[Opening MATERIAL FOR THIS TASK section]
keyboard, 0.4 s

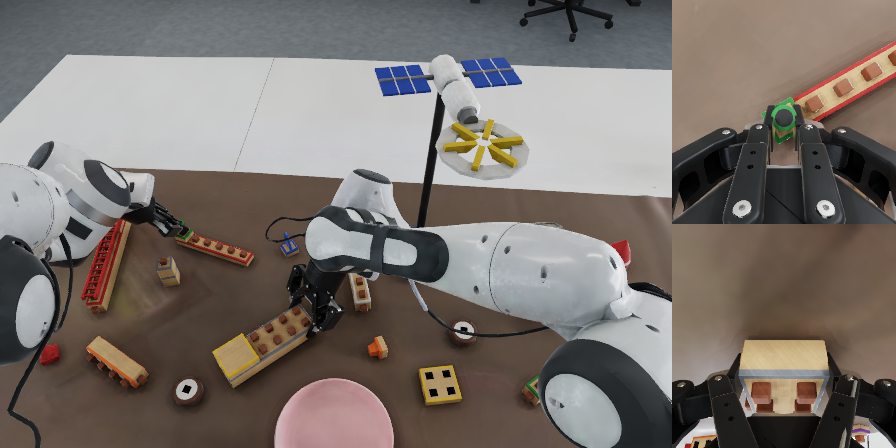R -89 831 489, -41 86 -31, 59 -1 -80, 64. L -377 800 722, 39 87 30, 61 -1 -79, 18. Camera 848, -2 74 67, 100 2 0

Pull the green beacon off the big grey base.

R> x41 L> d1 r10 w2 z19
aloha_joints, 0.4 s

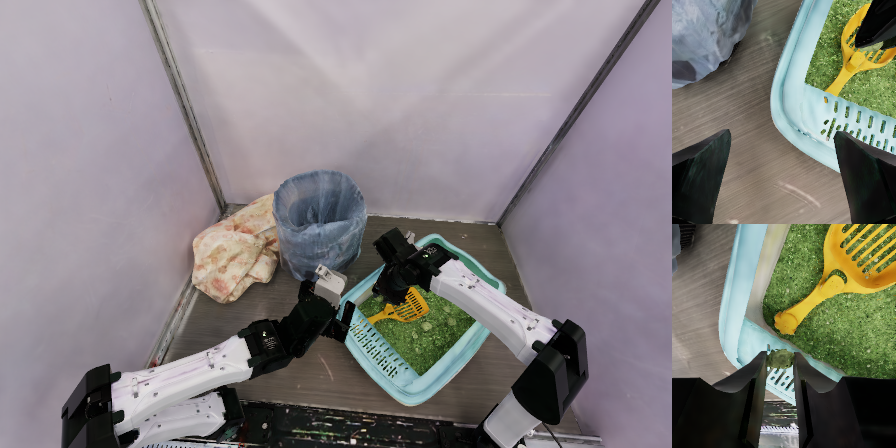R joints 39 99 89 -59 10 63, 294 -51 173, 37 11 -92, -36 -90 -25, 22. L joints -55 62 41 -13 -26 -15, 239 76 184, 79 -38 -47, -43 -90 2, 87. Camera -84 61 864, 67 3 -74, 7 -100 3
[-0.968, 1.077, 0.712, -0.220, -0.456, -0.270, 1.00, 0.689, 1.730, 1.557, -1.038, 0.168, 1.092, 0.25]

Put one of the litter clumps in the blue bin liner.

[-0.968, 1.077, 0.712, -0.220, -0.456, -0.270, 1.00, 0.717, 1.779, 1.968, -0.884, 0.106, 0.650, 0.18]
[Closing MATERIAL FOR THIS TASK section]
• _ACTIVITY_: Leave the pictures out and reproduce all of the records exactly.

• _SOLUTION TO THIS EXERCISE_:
keyboard, 0.4 s

R -89 831 489, -41 86 -31, 59 -1 -80, 64. L -377 800 722, 39 87 30, 61 -1 -79, 18. Camera 848, -2 74 67, 100 2 0

Pull the green beacon off the big grey base.

R> x41 L> d1 r10 w2 z19
aloha_joints, 0.4 s

R joints 39 99 89 -59 10 63, 294 -51 173, 37 11 -92, -36 -90 -25, 22. L joints -55 62 41 -13 -26 -15, 239 76 184, 79 -38 -47, -43 -90 2, 87. Camera -84 61 864, 67 3 -74, 7 -100 3
[-0.968, 1.077, 0.712, -0.220, -0.456, -0.270, 1.00, 0.689, 1.730, 1.557, -1.038, 0.168, 1.092, 0.25]

Put one of the litter clumps in the blue bin liner.

[-0.968, 1.077, 0.712, -0.220, -0.456, -0.270, 1.00, 0.717, 1.779, 1.968, -0.884, 0.106, 0.650, 0.18]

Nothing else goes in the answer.